Lametti, Hajdu and Qualtrough told reporters at the press conference they’re satisfied that an month-long online consultation that drew 300,000 responses, as well as round table meetings held with stakeholders across the country, provided qualitative and anecdotal evidence of strong support for the proposed MAiD changes. The three ministers said that while the process was under intense pressure to meet a deadline imposed by a Quebec court order, their respective departments were able to crunch the numbers and process the verbatim responses adequately.

“Our departments can walk and chew gum at the same time,” Hajdu joked. 

But Nicole Scheidl, executive director of Canadian Physicians for Life, scoffed at the effectiveness of the consultation. One person reported submitting 80 online responses to the questions that were clearly “biased” to get answers supporting expansion of MAiD. 

“As far as the (round table) meetings go, they cherry picked who they met with. They only met with pro-MAiD groups,” Scheidl said.

She noted among the most worrisome of the amendments is the dropping of a requirement for consent to be given twice before MAiD is performed. The existing law requires consent at the time eligibility is granted, and again before termination of life occurs. Under the new law, once consent is given, there will be no need for medical staff to confirm it before, say, administering a lethal injection.

Scheidl said that flies in the face of Supreme Court of Canada rulings that consent is valid only when received before a given act takes place. 

“The Supreme Court says that if you consent to sex, but then you go unconscious, your consent is automatically withdrawn. But (under the MAiD amendments) you can be killed without having to consent before you’re killed. It seems sex is more important than death.”

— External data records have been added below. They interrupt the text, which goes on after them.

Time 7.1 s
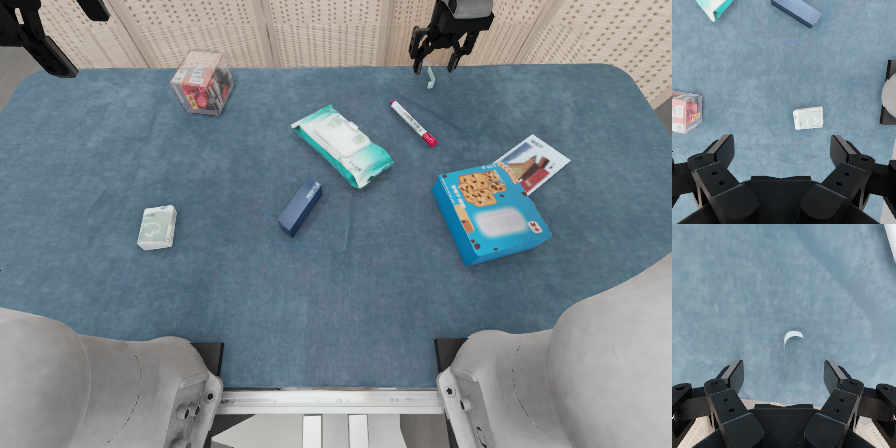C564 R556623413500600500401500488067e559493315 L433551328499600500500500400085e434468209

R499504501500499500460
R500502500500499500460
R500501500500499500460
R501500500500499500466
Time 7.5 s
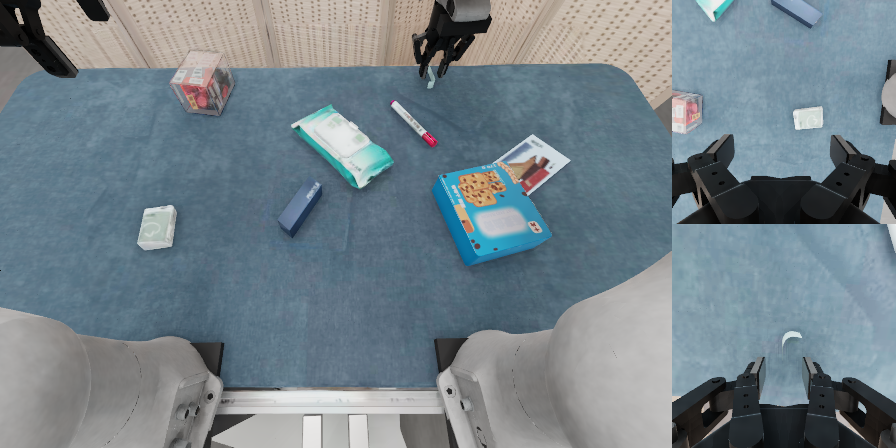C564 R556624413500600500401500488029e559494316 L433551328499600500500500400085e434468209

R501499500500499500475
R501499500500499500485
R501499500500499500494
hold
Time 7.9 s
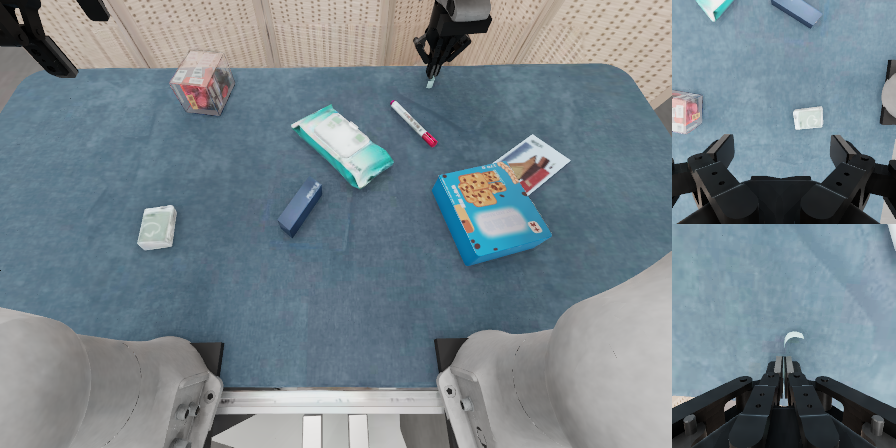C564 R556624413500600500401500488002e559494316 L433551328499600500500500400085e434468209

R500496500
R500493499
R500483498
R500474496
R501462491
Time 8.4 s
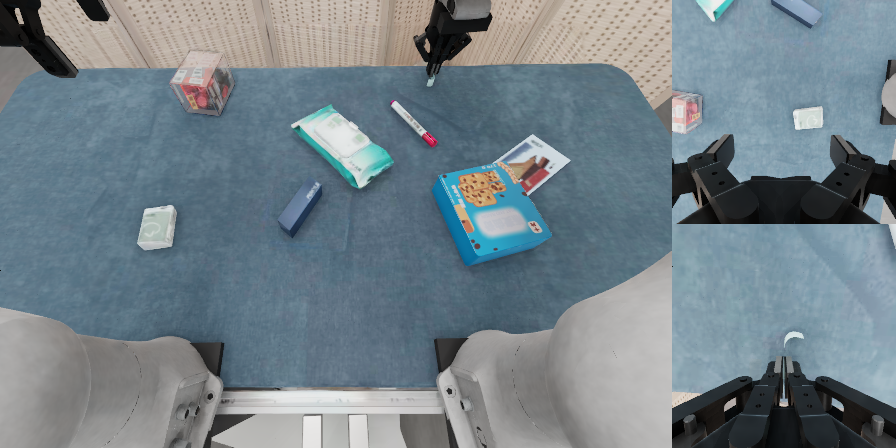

Scheidl says her group will focus its legislative fight on amending the legislation to give real protection to doctors who have a conscience objection to providing MAiD in the first place. Such measures are vitally needed, she contends, because in the four years since medically assisted death was introduced in Canada, the whole health care system has begun to pressure all medical practitioners into accepting it.
 
 “They've removed all advocates in the system for patients who have challenging, um, issues, right? There's no one to advocate for them anymore. And the pro-MAiD healthcare providers want to make sure everyone's on side. If you have a conscientious objection, or even if you feel uncomfortable with providing MAiD because you don't think a person really qualifies, you're just going to get driven over. 

“It's really poisoned the medical profession. It's becoming more and more challenging to find an area of medicine that you can practice in without being part of this regime.”

Scheidl warns the most terrifying thing about MAiD, exemplified by this week’s amendments and its further expansion later this year, is that it sounds the death knell for the Canadian healthcare system.
 
 “They will destroy the medical profession completely in Canada because the only people who will go into medicine will be those who are very comfortable with providing MAiD. Those who don’t want to be part of it will have to find something else to do, which will severely limit patient access.”